The reason Sao Tomean President Manuel Pinto da Costa is not able to host President Ma Ying-jeou (馬英九) on his upcoming visit to Africa is because he will be overseas.
Ma’s scheduled visit to the African island nation coincides with Pinto da Costa’s visit to Cuba, Sao Tomean Foreign Minister Manuel Salvador dos Ramos was quoted as saying on Tuesday by Diario Vitrina, a daily newspaper in Sao Tome and Principe.
The minister assured the daily that the cancelation of Ma’s visit was because of a scheduling conflict, the report said.
In Taipei, a government official, who asked to remain anonymous, said Sao Tome gave Taipei the same reason when explaining why Pinto da Costa would not be able to receive Ma.
The newspaper said Salvador dos Ramos denied that Pinto da Costa’s administration intended to rebuild ties with China, saying the country was on good terms with Taiwan and that he had reiterated to Taiwanese Ambassador Cheng Yu-tai (程豫台) its readiness to strengthen friendship and cooperation.
Sao Tome and Principe was dropped on March 27 from the itinerary of Ma’s 12-day visit to Taiwan’s diplomatic allies in Africa, which begins on Saturday.
The last-minute change came two weeks after the Presidential Office had made public an itinerary that the Ministry of Foreign Affairs began arranging earlier this year.
Ministry of Foreign Affairs spokesman James Chang (章計平) yesterday reaffirmed that bilateral ties with Sao Tome remain stable.
Asked for comment, Yen Chen-shen (嚴震生), a research fellow at National Chengchi University’s Institute of International Relations, said the unavailability of Pinto da Costa to host Ma has more implications for bilateral ties than just a scheduling issue.

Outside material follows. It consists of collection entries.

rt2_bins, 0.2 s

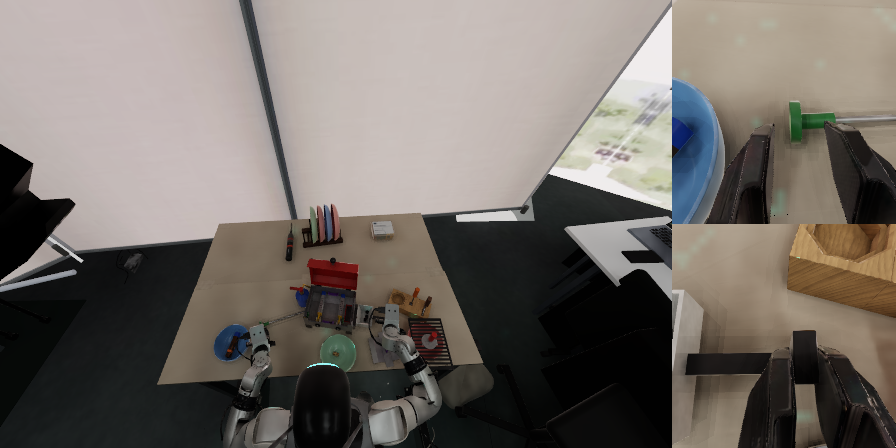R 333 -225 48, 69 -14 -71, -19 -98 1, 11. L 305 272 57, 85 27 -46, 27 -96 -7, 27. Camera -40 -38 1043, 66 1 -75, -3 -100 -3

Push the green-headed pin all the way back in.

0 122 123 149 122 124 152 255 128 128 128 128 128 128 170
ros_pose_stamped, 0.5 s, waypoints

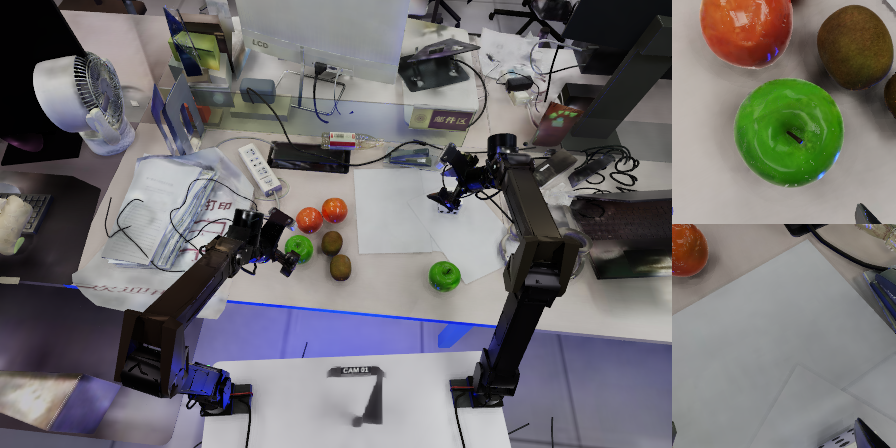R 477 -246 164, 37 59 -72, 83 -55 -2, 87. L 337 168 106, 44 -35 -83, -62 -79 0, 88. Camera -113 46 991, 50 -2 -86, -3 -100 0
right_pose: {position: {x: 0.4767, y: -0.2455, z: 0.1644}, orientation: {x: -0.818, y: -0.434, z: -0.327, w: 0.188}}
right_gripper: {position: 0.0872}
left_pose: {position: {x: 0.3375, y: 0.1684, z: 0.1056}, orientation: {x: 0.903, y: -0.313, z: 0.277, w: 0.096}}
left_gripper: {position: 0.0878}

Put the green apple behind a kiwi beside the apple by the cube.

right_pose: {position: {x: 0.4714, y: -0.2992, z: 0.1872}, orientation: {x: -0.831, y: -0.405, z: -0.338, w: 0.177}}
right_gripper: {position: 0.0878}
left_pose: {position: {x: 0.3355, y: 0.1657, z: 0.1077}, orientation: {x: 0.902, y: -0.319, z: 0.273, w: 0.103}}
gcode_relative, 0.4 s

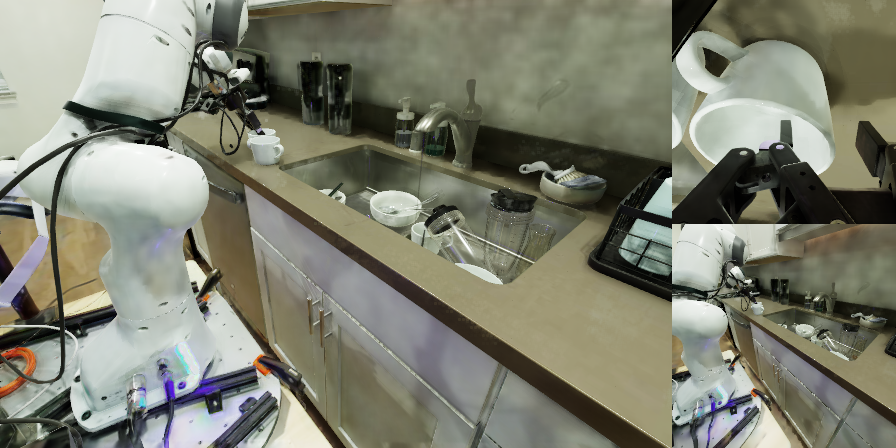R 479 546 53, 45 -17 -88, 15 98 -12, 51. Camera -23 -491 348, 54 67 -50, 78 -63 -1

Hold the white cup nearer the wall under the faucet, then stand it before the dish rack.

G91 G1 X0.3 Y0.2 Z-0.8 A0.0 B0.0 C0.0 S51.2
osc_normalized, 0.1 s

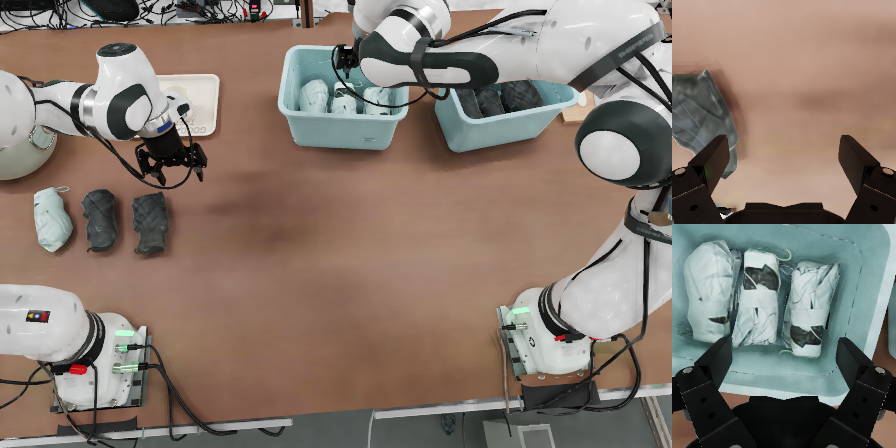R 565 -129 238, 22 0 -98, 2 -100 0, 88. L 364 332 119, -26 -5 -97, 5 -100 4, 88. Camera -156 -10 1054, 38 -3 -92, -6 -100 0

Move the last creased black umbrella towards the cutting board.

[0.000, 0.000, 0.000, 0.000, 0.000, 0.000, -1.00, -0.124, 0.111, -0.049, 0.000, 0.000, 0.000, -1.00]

That Pinto da Costa scheduled an overseas trip when Ma would be in Africa indicated he has some issues with Taipei, but a visit to Cuba was “an act of diplomacy,” Yen said.
It was a “reasonable arrangement” that Pinto da Costa opted to travel to Cuba when he apparently did not want to meet with Ma because Cuba has been on good terms with African countries that used to be Portuguese colonies, he said.
Yen said a visit to Cuba rather than another country would make the unavailability of Pinto da Costa to host Ma “less offensive,” but it was still a gesture of his intention to switch ties from Taipei to Beijing, especially when all other issues are considered — he is a left-wing politician who maintained diplomatic ties with China when he served as the first president of Sao Tome and Principe from 1975 to 1991.